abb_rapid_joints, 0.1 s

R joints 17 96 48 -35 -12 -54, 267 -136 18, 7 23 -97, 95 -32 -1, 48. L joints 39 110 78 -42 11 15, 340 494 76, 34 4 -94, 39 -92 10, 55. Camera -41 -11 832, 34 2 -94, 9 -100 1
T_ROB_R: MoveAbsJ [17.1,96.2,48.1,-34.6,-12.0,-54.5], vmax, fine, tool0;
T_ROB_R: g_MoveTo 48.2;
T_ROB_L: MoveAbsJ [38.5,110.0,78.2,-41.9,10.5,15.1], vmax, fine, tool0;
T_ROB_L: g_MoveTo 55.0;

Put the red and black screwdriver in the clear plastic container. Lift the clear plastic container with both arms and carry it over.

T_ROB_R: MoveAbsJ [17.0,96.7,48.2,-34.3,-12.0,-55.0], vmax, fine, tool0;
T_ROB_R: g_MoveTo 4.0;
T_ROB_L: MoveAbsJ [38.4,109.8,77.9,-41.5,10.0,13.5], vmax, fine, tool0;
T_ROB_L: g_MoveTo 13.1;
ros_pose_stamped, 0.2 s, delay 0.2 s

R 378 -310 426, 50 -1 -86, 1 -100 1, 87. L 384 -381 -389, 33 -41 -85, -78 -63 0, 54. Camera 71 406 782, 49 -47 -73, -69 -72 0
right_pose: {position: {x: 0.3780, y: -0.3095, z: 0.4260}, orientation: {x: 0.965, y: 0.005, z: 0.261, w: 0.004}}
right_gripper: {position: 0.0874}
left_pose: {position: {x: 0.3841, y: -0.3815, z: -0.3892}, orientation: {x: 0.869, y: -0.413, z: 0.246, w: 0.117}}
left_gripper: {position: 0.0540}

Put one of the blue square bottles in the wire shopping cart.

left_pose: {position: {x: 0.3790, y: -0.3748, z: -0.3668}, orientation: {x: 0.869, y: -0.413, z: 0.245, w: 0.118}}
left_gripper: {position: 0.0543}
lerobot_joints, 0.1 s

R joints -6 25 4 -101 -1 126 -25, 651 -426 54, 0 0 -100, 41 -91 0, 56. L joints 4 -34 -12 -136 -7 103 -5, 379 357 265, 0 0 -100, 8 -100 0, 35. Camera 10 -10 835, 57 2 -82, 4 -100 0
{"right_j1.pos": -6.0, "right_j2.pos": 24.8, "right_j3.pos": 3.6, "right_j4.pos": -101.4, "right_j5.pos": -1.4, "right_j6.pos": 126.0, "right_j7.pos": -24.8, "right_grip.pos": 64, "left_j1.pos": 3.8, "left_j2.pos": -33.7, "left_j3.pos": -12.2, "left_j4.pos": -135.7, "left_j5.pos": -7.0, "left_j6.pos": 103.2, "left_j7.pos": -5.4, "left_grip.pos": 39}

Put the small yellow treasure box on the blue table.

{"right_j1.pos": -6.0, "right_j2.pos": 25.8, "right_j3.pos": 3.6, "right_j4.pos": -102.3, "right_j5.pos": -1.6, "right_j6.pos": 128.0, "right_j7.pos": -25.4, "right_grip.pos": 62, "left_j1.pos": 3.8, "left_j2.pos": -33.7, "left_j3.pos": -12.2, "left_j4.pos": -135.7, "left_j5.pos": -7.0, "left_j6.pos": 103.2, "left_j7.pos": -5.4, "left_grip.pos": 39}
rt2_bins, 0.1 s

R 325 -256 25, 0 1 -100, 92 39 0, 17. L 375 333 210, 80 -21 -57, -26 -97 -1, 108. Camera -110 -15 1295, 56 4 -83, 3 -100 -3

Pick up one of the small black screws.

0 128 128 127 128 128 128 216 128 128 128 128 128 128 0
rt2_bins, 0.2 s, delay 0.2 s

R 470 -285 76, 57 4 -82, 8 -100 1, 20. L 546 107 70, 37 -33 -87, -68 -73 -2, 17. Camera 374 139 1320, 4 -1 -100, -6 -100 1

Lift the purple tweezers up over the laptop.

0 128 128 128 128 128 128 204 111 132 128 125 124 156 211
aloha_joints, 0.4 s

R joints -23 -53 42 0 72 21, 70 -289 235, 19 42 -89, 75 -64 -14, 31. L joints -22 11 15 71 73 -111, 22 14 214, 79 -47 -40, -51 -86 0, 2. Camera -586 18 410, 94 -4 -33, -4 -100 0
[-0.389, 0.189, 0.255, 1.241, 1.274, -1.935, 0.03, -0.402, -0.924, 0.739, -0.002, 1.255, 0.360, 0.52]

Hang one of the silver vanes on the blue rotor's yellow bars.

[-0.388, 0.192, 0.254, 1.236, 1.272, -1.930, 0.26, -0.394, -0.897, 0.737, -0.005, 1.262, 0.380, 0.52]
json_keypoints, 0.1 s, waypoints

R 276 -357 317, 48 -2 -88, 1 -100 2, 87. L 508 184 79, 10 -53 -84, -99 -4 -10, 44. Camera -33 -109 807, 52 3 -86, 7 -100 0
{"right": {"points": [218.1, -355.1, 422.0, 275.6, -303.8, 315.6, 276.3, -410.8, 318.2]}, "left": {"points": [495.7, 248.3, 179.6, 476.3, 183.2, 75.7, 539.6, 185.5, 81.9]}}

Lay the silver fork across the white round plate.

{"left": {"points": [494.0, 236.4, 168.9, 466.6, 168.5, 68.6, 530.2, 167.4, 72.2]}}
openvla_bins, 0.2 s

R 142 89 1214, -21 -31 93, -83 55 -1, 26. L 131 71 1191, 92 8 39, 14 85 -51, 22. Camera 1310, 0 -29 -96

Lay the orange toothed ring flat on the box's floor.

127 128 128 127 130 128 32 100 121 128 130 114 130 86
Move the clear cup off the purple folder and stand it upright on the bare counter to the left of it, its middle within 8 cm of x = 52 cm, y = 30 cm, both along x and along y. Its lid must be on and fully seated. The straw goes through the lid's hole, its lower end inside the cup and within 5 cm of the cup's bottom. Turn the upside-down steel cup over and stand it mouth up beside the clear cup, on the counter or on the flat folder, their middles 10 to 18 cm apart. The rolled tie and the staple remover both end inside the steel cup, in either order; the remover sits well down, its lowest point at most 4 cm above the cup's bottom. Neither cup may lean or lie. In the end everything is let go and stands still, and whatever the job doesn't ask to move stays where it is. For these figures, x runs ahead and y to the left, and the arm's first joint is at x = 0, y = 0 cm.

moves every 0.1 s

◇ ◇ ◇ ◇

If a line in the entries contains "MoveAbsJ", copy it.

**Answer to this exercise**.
T_ROB_R: MoveAbsJ [17.1,96.2,48.1,-34.6,-12.0,-54.5], vmax, fine, tool0;
T_ROB_L: MoveAbsJ [38.5,110.0,78.2,-41.9,10.5,15.1], vmax, fine, tool0;
T_ROB_R: MoveAbsJ [17.0,96.7,48.2,-34.3,-12.0,-55.0], vmax, fine, tool0;
T_ROB_L: MoveAbsJ [38.4,109.8,77.9,-41.5,10.0,13.5], vmax, fine, tool0;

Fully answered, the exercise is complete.